If nothing else, though, the exchanges may help prep consumers for radically different ways of obtaining their health plan.  A recent global survey by Accenture found that two-thirds of consumers would be willing to buy insurance from organizations other than insurers; 23% were interesting in purchasing from online companies like Amazon or Google, which has created some waves in the insurance world.  The study wasn’t focused on health insurance but the lessons sure seem applicable, and health plans should be worried.

I like consumers having a choice of health plans, offered on a uniform platform that facilitates comparison shopping, but exchanges for health plans are only a first step.  What I’d like to see are exchanges for provider services. 

I hate that a provider’s cost for a given consumer is dictated by whatever health plan a he/she happens to end up in, and that the best providers for a given condition may not even be part of their health plan’s network. 

Yes, most people would agree that we have a problem with transparency of cost & quality in health care, and, yes, there is a lot of work being done on the problem (see Does Anyone Really Know What Price It Is?), but exposing health plan-negotiated prices is not enough.  The underlying problem is that using health plans to price providers’ services just makes the whole process way too opaque.

We need to get to the point where providers’ services themselves are openly offered in a competitive market. 

Imagine being able to shop for, say, heart transplants or colon cancer care through an Amazon-like marketplace, with a wide range of providers offering the service, pre-set prices, full “product” descriptions, and plenty of reviews from previous patients.   If you think that sounds far-fetched, well, you can go on the Internet now and quickly gets lots of prices for laser eye surgery or concierge medicine.  It’s funny how lack of insurance coverage for their services “helps” providers advertise their costs.

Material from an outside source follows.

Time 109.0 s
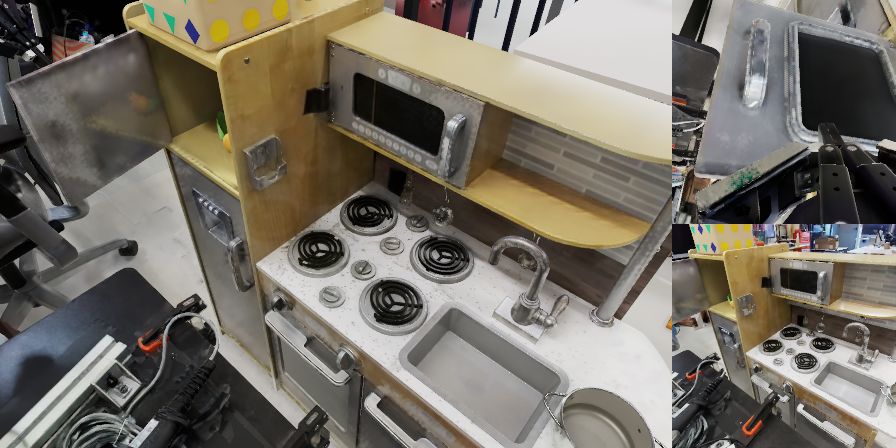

Granted, people aren’t going to shop for the best provider when they are having a heart attack or their appendix has burst, but using those kinds of emergency examples as an excuse not to try to move to a world where we facilitate consumers directly shopping for the best providers in other situations is cutting our noses off to spice our face (and I wonder how much that would cost!).

Going to such a marketplace/exchange approach would require a very different competitive mind-set from providers, which many would hate but in which I think some of the best providers could do very well, especially if it meant less interference from health plans.  And, of course, it would mean a very different, less paternalistic role for health plans, an example of which I’ve previously proposed.

To paraphrase an old spiritual, let our people go!  Let them shop for their health care openly, not just their health plans.

3 comments:

  1. Good piece, Kim. I agree "we need to get to the point where providers’ services themselves are openly offered in a competitive market." Besides more competition (i.e. an Amazon-like marketplace), to keep health plans "honest" I think the ACA should have included a public option for consumers. This would have driven down premiums significantly.

    ReplyDelete
  2. Good article. I have a question about ACA. Coverage is mandatory. What happens if someone chooses not to enroll and pays the penalty but then needs to be hospitalized? Is the hospital forced to treat them as has been the case in the past? Or can they turn them away? Do you happen to know?

    ReplyDelete
  3. @Brevard Animal Rec Club - yes, I believe hospitals still have to treat, but the federal funds that used to help subsidize such uninsured are much reduced under ACA, so hospitals are very worried about people opting to pay the (small) fine instead of getting coverage.